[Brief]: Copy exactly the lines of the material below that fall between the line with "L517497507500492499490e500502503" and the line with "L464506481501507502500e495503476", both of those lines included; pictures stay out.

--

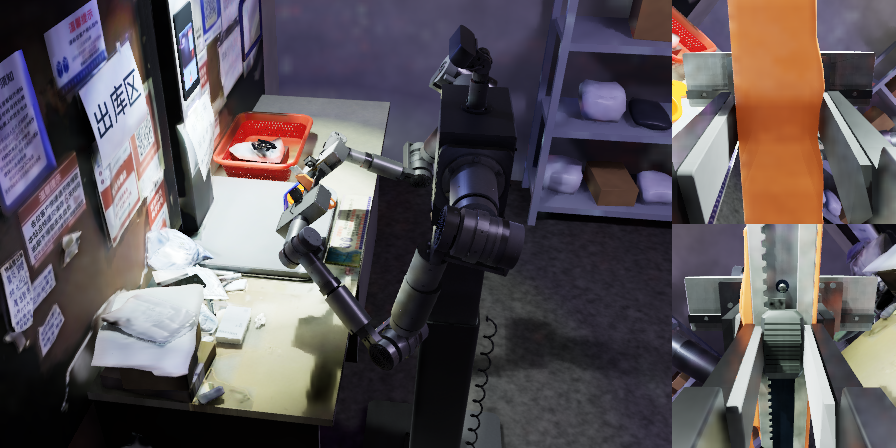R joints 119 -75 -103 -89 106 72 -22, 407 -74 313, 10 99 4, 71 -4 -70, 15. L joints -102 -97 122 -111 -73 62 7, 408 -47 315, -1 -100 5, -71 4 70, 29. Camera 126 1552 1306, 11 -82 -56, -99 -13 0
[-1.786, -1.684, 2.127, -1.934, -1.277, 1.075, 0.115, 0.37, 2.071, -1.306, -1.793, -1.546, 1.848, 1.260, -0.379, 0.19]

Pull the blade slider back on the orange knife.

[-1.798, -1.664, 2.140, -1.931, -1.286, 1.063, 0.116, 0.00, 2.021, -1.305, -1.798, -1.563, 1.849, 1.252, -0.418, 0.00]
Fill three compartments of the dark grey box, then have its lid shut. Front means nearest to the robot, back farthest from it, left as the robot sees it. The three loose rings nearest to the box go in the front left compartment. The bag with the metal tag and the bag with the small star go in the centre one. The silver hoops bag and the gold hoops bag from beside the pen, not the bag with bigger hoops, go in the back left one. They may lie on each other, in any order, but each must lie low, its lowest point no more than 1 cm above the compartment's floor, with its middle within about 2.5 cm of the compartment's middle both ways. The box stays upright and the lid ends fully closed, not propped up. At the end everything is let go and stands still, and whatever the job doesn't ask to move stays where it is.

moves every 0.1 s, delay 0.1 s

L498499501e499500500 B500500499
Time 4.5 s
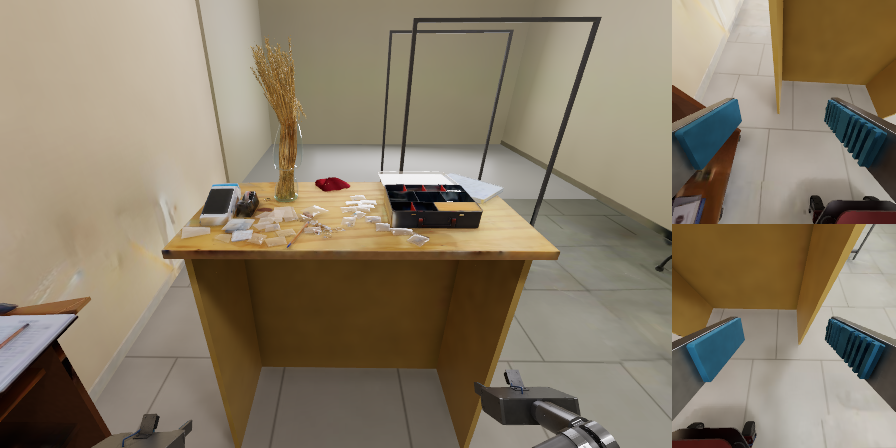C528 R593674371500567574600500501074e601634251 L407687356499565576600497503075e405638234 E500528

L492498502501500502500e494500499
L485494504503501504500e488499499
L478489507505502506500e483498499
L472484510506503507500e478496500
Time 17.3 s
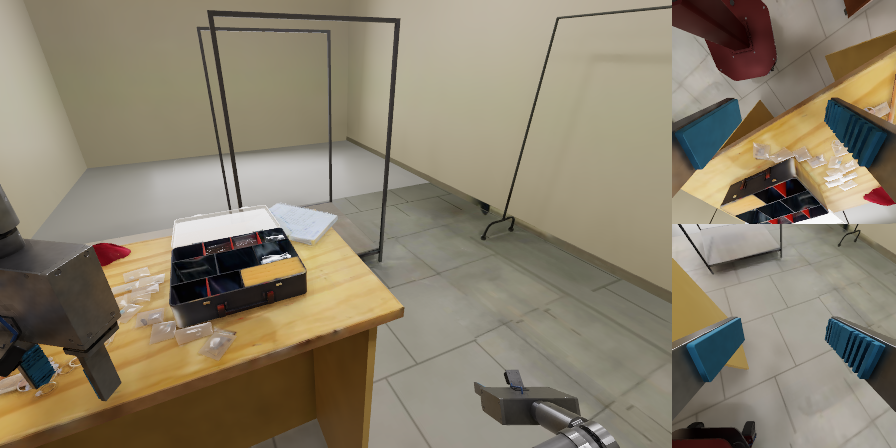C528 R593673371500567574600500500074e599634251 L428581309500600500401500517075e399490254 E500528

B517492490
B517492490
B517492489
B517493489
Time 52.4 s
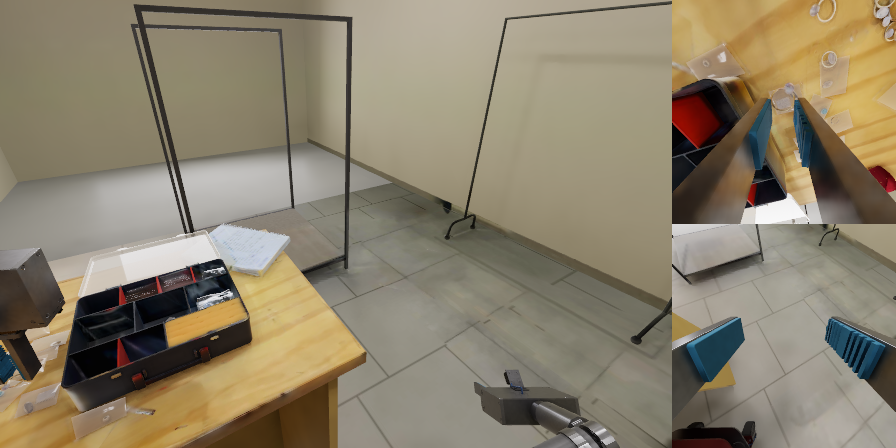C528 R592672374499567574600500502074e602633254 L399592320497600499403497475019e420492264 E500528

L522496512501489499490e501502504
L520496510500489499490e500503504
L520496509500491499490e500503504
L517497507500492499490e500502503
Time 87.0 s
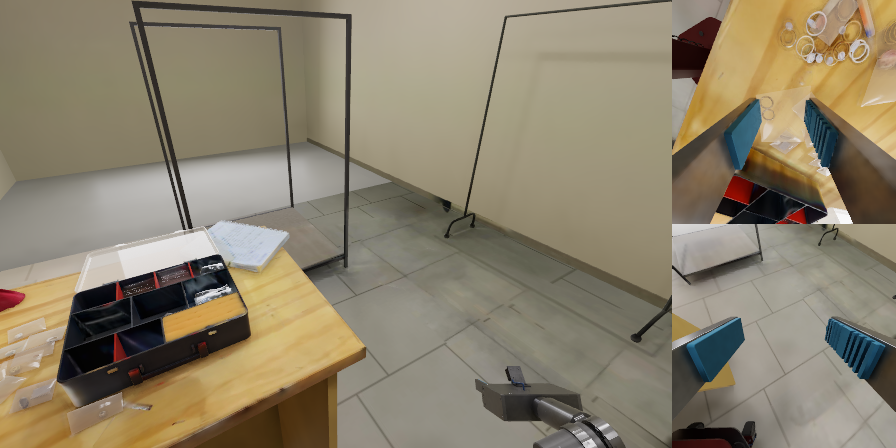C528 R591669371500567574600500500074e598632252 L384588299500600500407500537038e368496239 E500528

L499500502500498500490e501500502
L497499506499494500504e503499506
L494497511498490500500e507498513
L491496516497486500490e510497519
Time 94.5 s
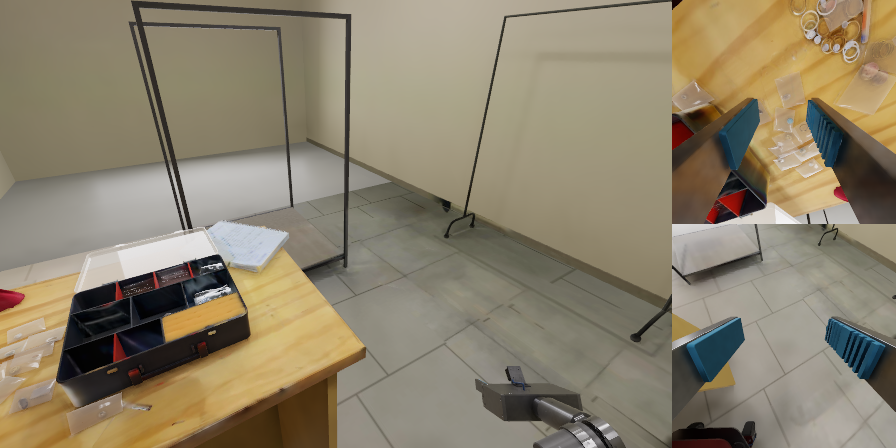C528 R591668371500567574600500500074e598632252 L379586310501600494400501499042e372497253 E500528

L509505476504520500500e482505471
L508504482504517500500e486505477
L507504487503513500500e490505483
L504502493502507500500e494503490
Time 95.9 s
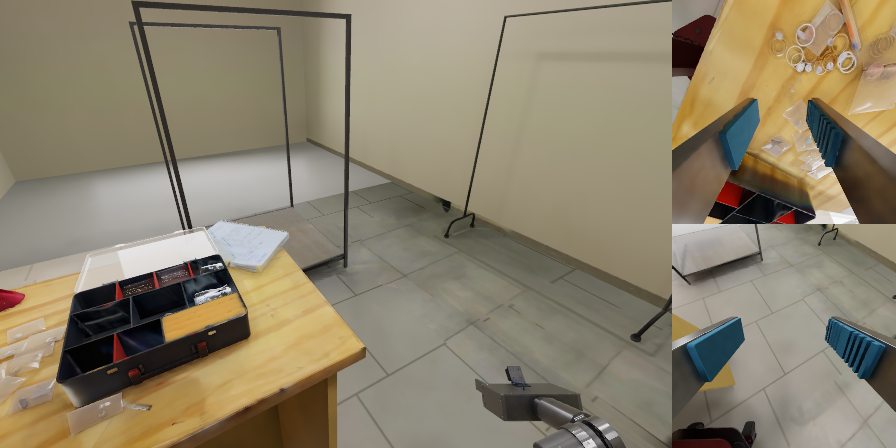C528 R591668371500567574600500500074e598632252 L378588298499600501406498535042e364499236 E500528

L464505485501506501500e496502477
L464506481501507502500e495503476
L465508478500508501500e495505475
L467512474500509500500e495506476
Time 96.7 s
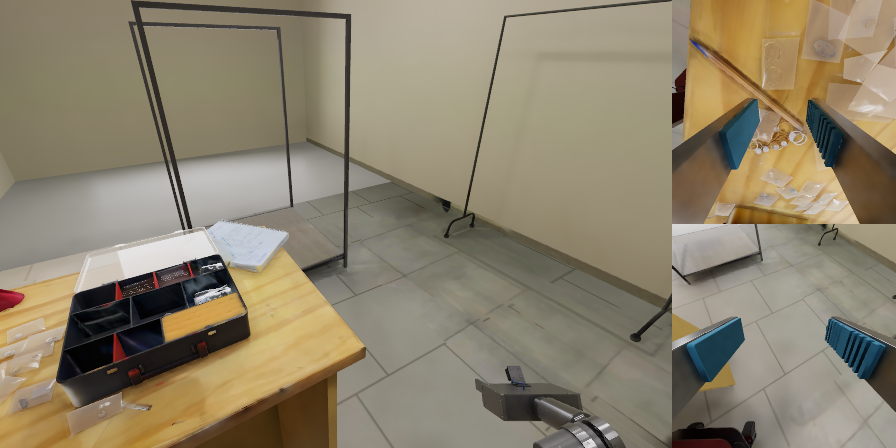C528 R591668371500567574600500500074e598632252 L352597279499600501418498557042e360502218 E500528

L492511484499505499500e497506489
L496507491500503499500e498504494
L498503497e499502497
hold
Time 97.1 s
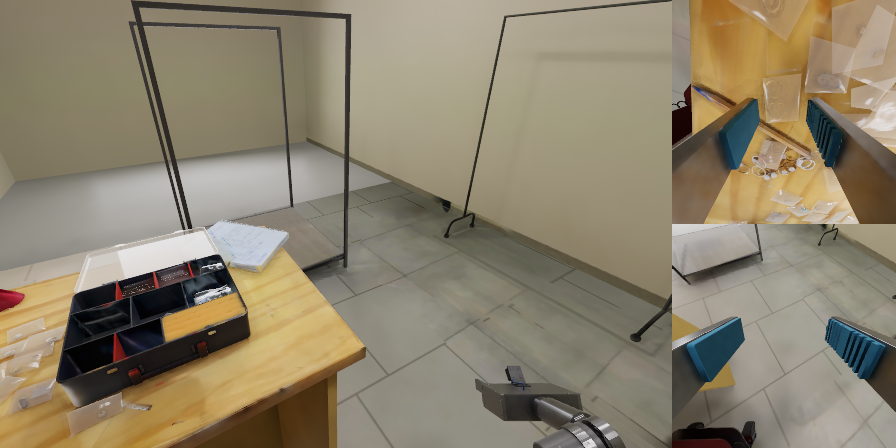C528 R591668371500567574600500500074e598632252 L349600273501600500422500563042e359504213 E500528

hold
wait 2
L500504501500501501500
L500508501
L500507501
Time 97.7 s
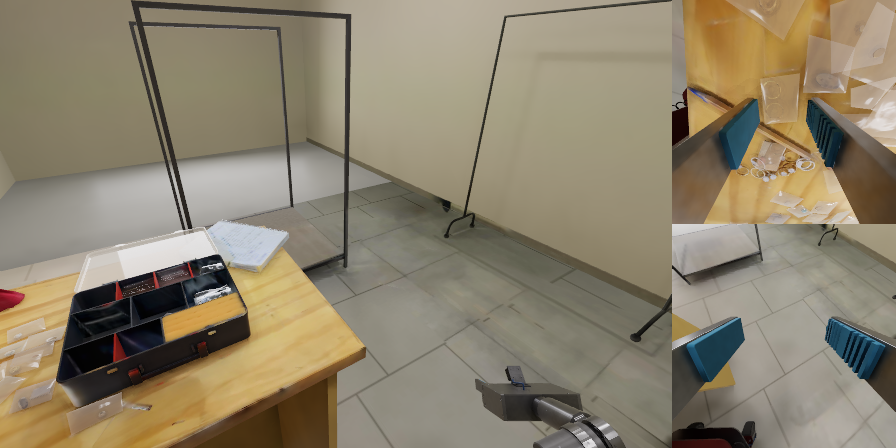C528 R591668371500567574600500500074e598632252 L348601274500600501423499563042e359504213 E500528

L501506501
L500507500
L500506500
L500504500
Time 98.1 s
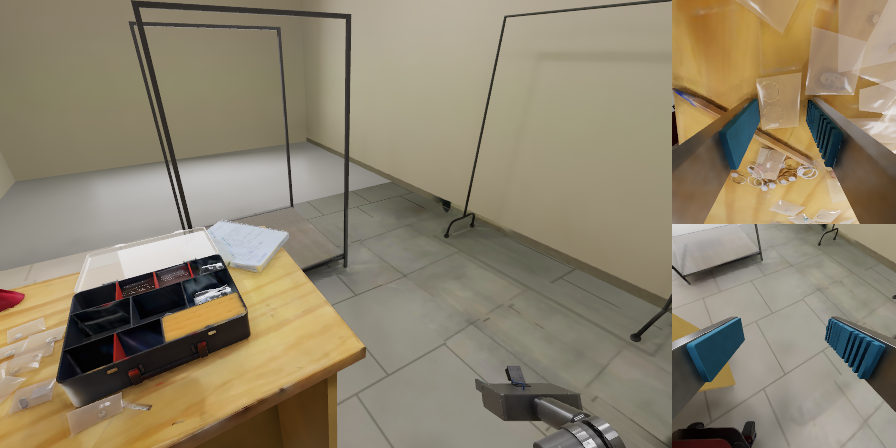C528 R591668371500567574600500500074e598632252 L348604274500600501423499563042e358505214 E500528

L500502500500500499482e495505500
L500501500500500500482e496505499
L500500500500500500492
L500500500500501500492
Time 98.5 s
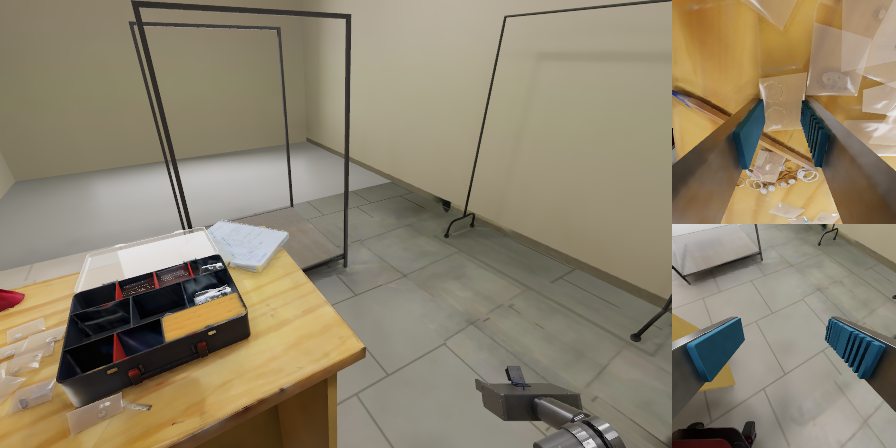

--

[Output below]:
L517497507500492499490e500502503
Time 87.0 s
C528 R591669371500567574600500500074e598632252 L384588299500600500407500537038e368496239 E500528

L499500502500498500490e501500502
L497499506499494500504e503499506
L494497511498490500500e507498513
L491496516497486500490e510497519
Time 94.5 s
C528 R591668371500567574600500500074e598632252 L379586310501600494400501499042e372497253 E500528

L509505476504520500500e482505471
L508504482504517500500e486505477
L507504487503513500500e490505483
L504502493502507500500e494503490
Time 95.9 s
C528 R591668371500567574600500500074e598632252 L378588298499600501406498535042e364499236 E500528

L464505485501506501500e496502477
L464506481501507502500e495503476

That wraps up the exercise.